2.2 Vision-Language Tasks with Text Reading Ability

With the maturity of reading scene text (OCR) [6, 19,20,21,22,23, 26, 31, 32, 41, 46], vision-language tasks with text reading ability become an active research field. Several existing datasets [1, 29, 30, 34, 35, 40] study the task of Visual Question Answering with Text Reading Ability. These datasets require understanding the scene text in the image when answering the questions. Similarly, to enhance scene text comprehension in an image, a new task named image captioning with reading comprehension and a corresponding dataset called TextCaps [33] is proposed.

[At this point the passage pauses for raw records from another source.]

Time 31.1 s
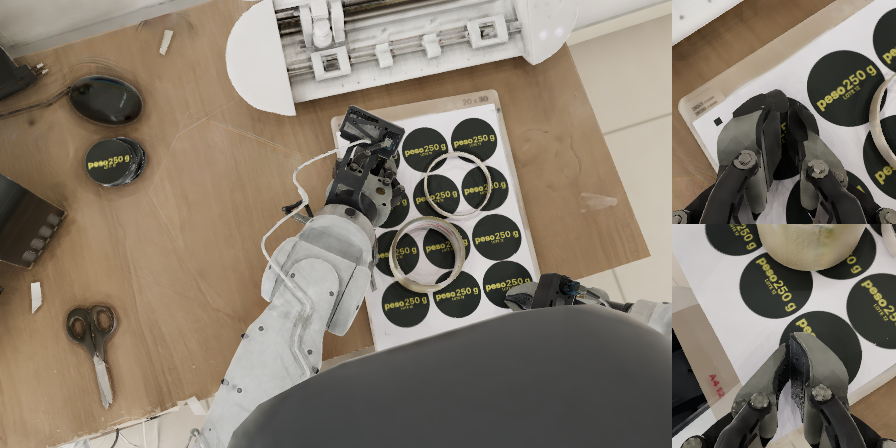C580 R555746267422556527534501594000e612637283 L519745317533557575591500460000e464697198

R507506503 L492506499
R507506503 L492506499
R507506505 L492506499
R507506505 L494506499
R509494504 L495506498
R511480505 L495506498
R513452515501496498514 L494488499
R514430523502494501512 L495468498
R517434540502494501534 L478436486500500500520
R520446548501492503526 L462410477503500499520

Existing works [7, 10, 15, 33, 34, 38, 47] propose various network architectures to utilize scene text information. LoRRA [34] adds an OCR attention branch to the VQA model [13], to select an answer either from a fixed vocabulary or detected OCR tokens. M4C [10] utilizes a multi-modal Transformer encoder to encode the question, image and scene text jointly, then generates answers through a dynamic pointer network. M4C-Captioner [33] directly remove question input in the aforementioned M4C model to solve the text-based image captioning task. SA-M4C [15] proposes a spatially aware self-attention layer that ensures each input focuses on a local context rather than dispersing attention amongst all other entities in a standard self-attention layer. MM-GNN [7] utilizes graph neural networks to build three separate graphs for different modalities. Then the designed aggregators use multi-modal contexts to obtain a better representation for the downstream VQA. SSBaseline [47] designs three simple attention blocks to suppress irrelevant features. LSTM-R [38] constructs the geometrical relationship between OCR tokens through the relation-aware pointer network.

3 TextREC Dataset

Our dataset enables referring expression comprehension models to conduct spatial, semantic, and visual reasoning between multiple scene text tokens and visual objects. In this section, we describe the process of constructing our TextREC dataset. We start by describing how to select the images used in TextREC. We then explain the pipeline for collecting the referring expressions related to scene texts. Finally, we provide statistics and an analysis of our TextREC.

3.1 Images

In order to make full use of the annotations of existing datasets, we rely on the MSCOCO 2014 train images (Creative Commons Attribution 4.0 License). Since the goal of our dataset is to integrate scene text in existing REC pipelines, we are more interested in the images that contain scene texts. To select images containing scene texts, we use COCO-Text [36], which is a scene text detection and recognition dataset based on the MSCOCO dataset. We select images containing at least one non-empty legible scene text instance. Through the visualization of the result images, we notice that some scene text instances are too small and difficult to recognize. So we further add a constraint to the images to filter out the scene text instances with an area smaller than 100 pixels. Filtering these out results in 10,752 images, which form the basis of our TextREC dataset.

3.2 Referring Expressions

In the second stage, we collect referring expressions for objects in the above images. Different from the traditional referring expression comprehension task, in most cases, the target object can be uniquely specified with scene text. For example, if we want to ground NO.13 player in a football match, only using the number 13 on the player’s clothes is sufficient. So in the referring expressions, we want to include scene text as much as possible, ignoring appearance information and location information. As a result, we choose some simple templates to generate referring expressions. We can get the bounding box of each object based on MSCOCO annotations. According to the bounding box, we can find the scene text instances contained in this bounding box. For each selected scene text, we generate referring expressions using two templates: “The object with <OCR string> on it” and “The <category name> with <OCR string> on it”. Among these templates, <OCR string> will be replaced by the scene text instance in the images, and <category name> will be replaced by the category name of the object. However, the referring expressions generated through the two templates may not refer to the corresponding objects. The reason is that the scene text instance is contained in the object’s bounding box but irrelevant to the object. As shown in Fig. 7, the scene text instances are contained in the red bounding boxes, but irrelevant to the corresponding objects. To address this issue, we develop an annotation tool using Tkinter to check the plausibility of each referring expression. Finally, we manually filter out 48,704 valid referring expressions from 61,000 expressions.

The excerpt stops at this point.